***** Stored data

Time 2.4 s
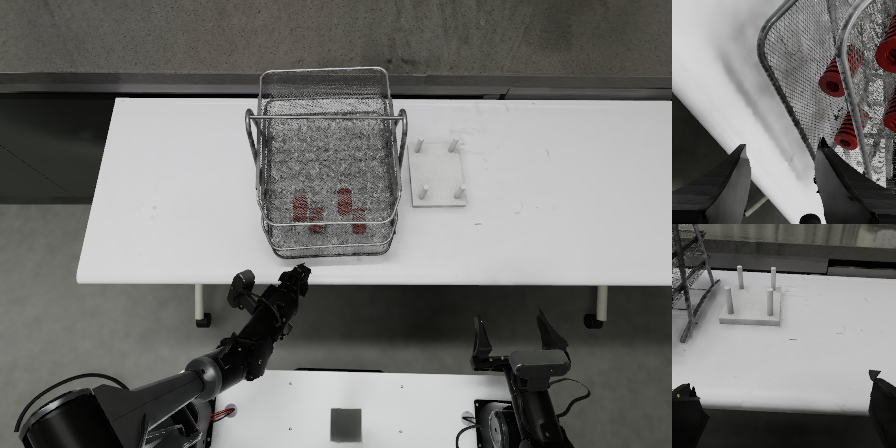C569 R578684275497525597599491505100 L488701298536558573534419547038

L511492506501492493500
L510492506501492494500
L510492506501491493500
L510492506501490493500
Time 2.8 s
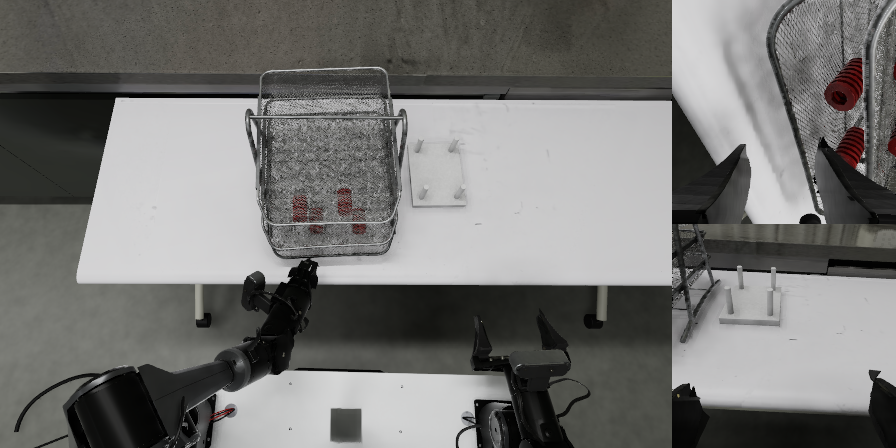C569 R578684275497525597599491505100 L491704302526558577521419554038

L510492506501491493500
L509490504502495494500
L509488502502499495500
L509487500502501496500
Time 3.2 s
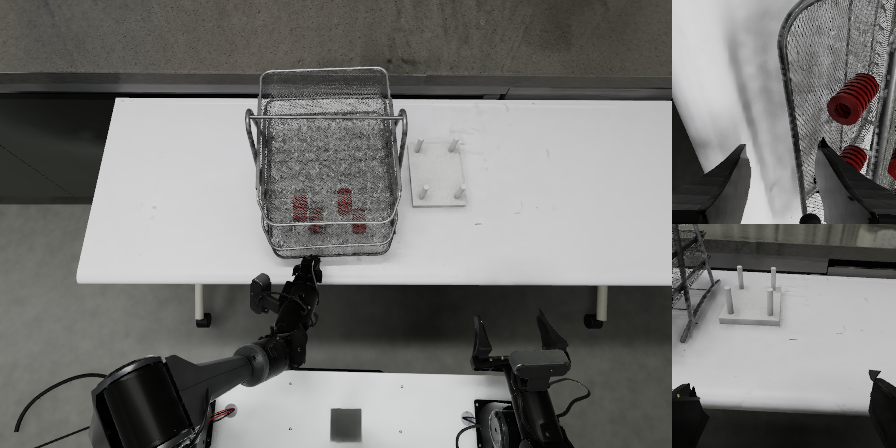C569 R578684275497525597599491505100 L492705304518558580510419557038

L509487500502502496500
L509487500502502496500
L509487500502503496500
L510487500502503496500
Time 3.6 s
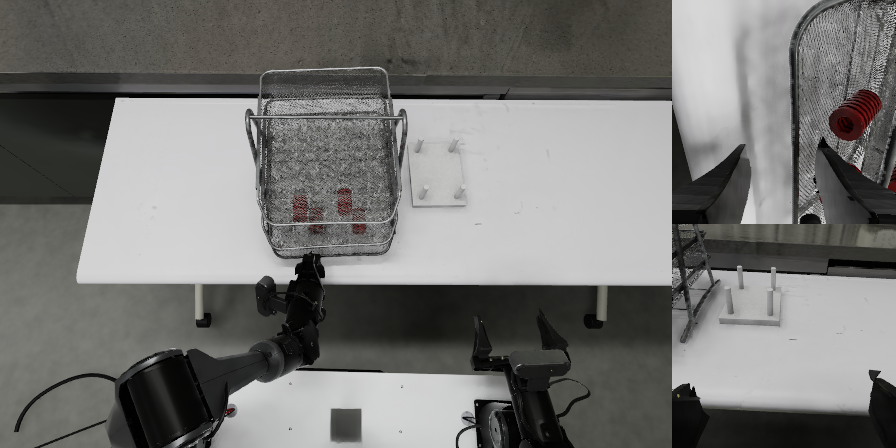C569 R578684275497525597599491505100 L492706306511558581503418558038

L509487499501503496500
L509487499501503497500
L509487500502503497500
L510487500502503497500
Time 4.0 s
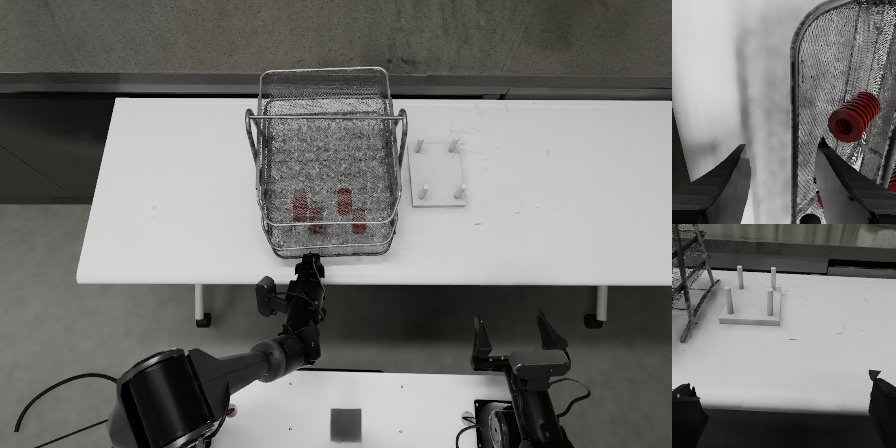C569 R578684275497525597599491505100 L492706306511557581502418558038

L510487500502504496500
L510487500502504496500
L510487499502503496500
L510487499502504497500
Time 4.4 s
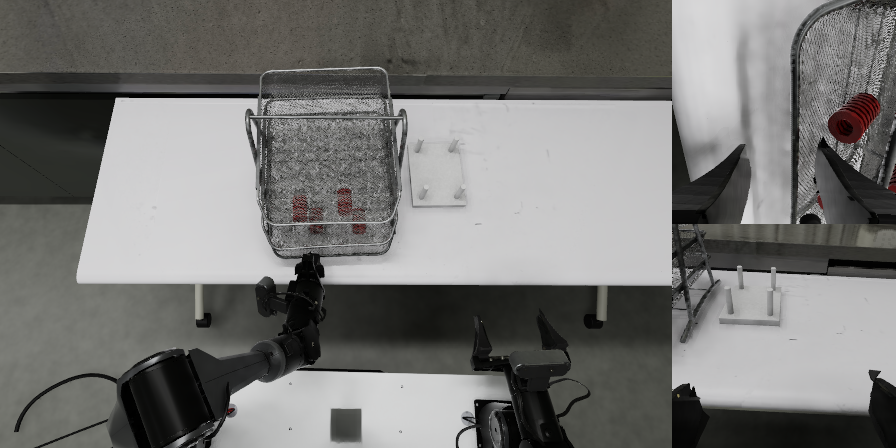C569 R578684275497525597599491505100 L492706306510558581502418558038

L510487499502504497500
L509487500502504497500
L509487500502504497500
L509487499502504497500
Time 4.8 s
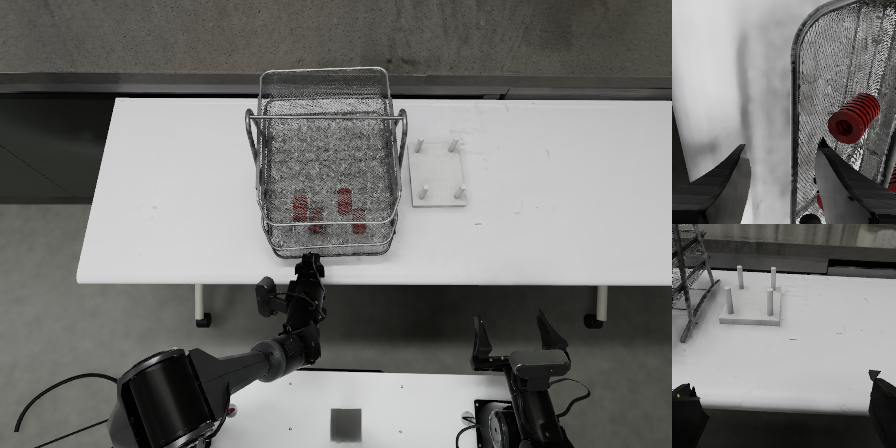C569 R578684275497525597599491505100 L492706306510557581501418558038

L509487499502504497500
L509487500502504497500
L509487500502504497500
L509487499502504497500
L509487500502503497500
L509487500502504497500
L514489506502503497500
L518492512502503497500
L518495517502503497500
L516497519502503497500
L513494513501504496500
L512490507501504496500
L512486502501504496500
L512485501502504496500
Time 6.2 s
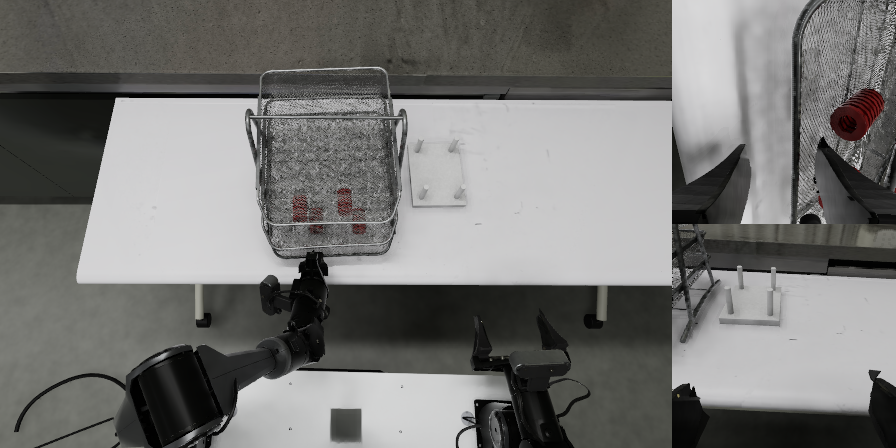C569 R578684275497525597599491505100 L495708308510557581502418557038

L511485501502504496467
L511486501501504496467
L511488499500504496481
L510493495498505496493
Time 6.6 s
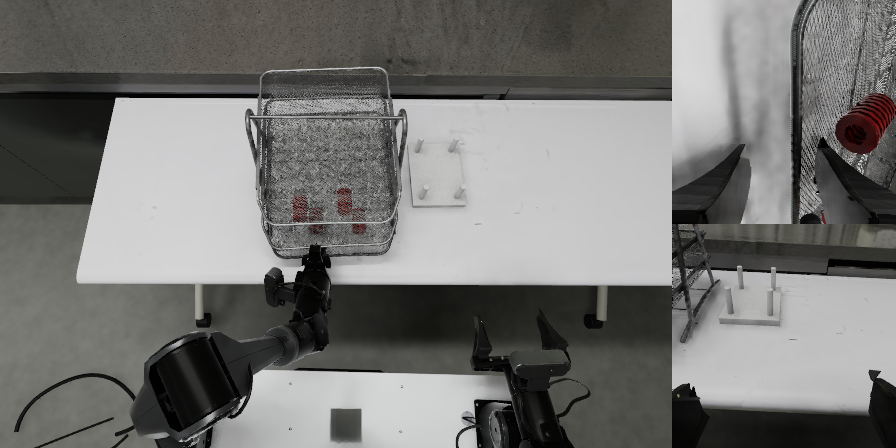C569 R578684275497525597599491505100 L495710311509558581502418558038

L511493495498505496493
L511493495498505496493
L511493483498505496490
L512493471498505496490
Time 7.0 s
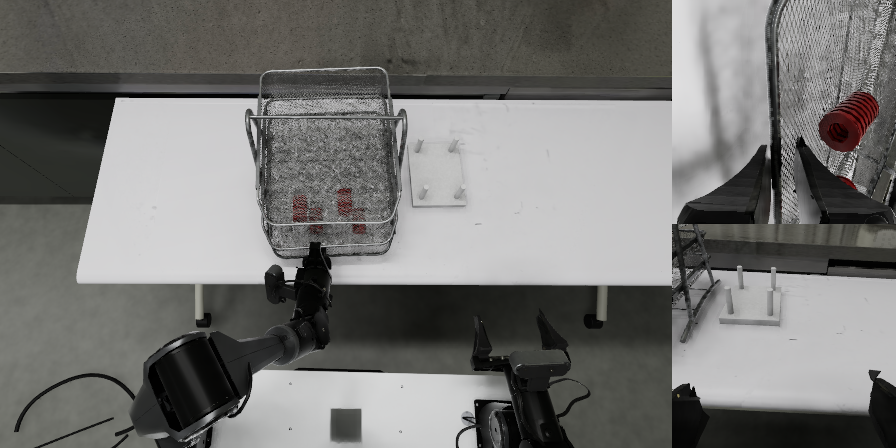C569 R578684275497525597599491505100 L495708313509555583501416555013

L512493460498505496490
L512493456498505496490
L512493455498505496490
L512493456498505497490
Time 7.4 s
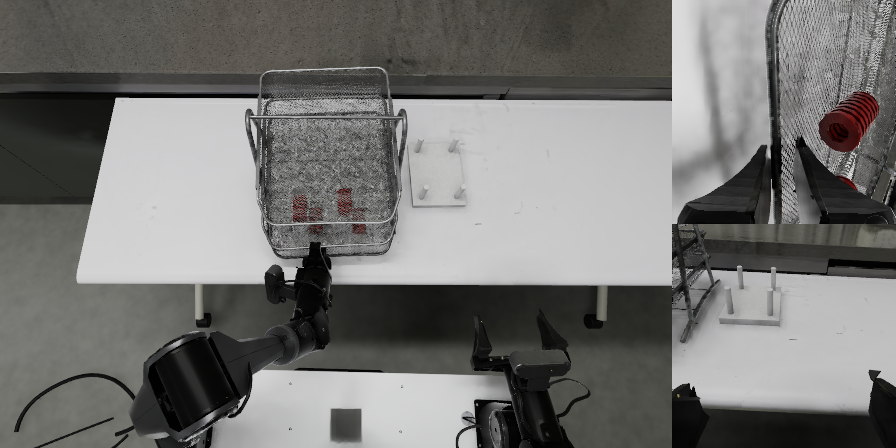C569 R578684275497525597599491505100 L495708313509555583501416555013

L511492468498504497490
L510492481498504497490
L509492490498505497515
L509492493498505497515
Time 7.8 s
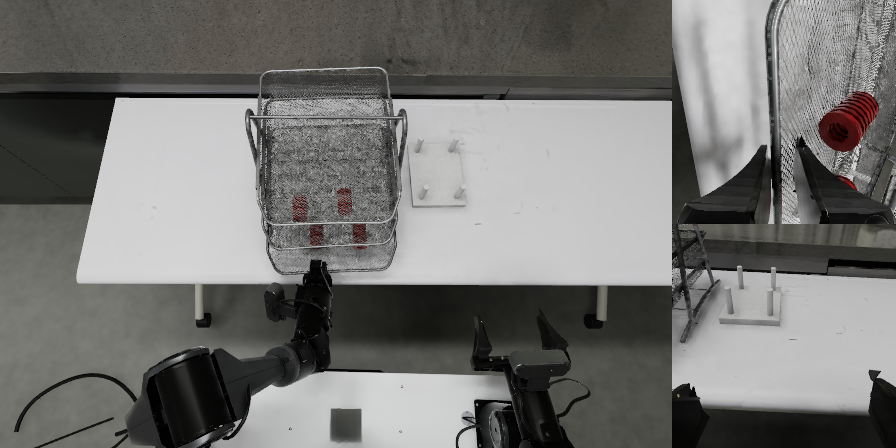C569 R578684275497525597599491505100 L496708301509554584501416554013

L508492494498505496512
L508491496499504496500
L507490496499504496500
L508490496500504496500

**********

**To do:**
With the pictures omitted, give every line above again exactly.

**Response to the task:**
Time 2.4 s
C569 R578684275497525597599491505100 L488701298536558573534419547038

L511492506501492493500
L510492506501492494500
L510492506501491493500
L510492506501490493500
Time 2.8 s
C569 R578684275497525597599491505100 L491704302526558577521419554038

L510492506501491493500
L509490504502495494500
L509488502502499495500
L509487500502501496500
Time 3.2 s
C569 R578684275497525597599491505100 L492705304518558580510419557038

L509487500502502496500
L509487500502502496500
L509487500502503496500
L510487500502503496500
Time 3.6 s
C569 R578684275497525597599491505100 L492706306511558581503418558038

L509487499501503496500
L509487499501503497500
L509487500502503497500
L510487500502503497500
Time 4.0 s
C569 R578684275497525597599491505100 L492706306511557581502418558038

L510487500502504496500
L510487500502504496500
L510487499502503496500
L510487499502504497500
Time 4.4 s
C569 R578684275497525597599491505100 L492706306510558581502418558038

L510487499502504497500
L509487500502504497500
L509487500502504497500
L509487499502504497500
Time 4.8 s
C569 R578684275497525597599491505100 L492706306510557581501418558038

L509487499502504497500
L509487500502504497500
L509487500502504497500
L509487499502504497500
L509487500502503497500
L509487500502504497500
L514489506502503497500
L518492512502503497500
L518495517502503497500
L516497519502503497500
L513494513501504496500
L512490507501504496500
L512486502501504496500
L512485501502504496500
Time 6.2 s
C569 R578684275497525597599491505100 L495708308510557581502418557038

L511485501502504496467
L511486501501504496467
L511488499500504496481
L510493495498505496493
Time 6.6 s
C569 R578684275497525597599491505100 L495710311509558581502418558038

L511493495498505496493
L511493495498505496493
L511493483498505496490
L512493471498505496490
Time 7.0 s
C569 R578684275497525597599491505100 L495708313509555583501416555013

L512493460498505496490
L512493456498505496490
L512493455498505496490
L512493456498505497490
Time 7.4 s
C569 R578684275497525597599491505100 L495708313509555583501416555013

L511492468498504497490
L510492481498504497490
L509492490498505497515
L509492493498505497515
Time 7.8 s
C569 R578684275497525597599491505100 L496708301509554584501416554013

L508492494498505496512
L508491496499504496500
L507490496499504496500
L508490496500504496500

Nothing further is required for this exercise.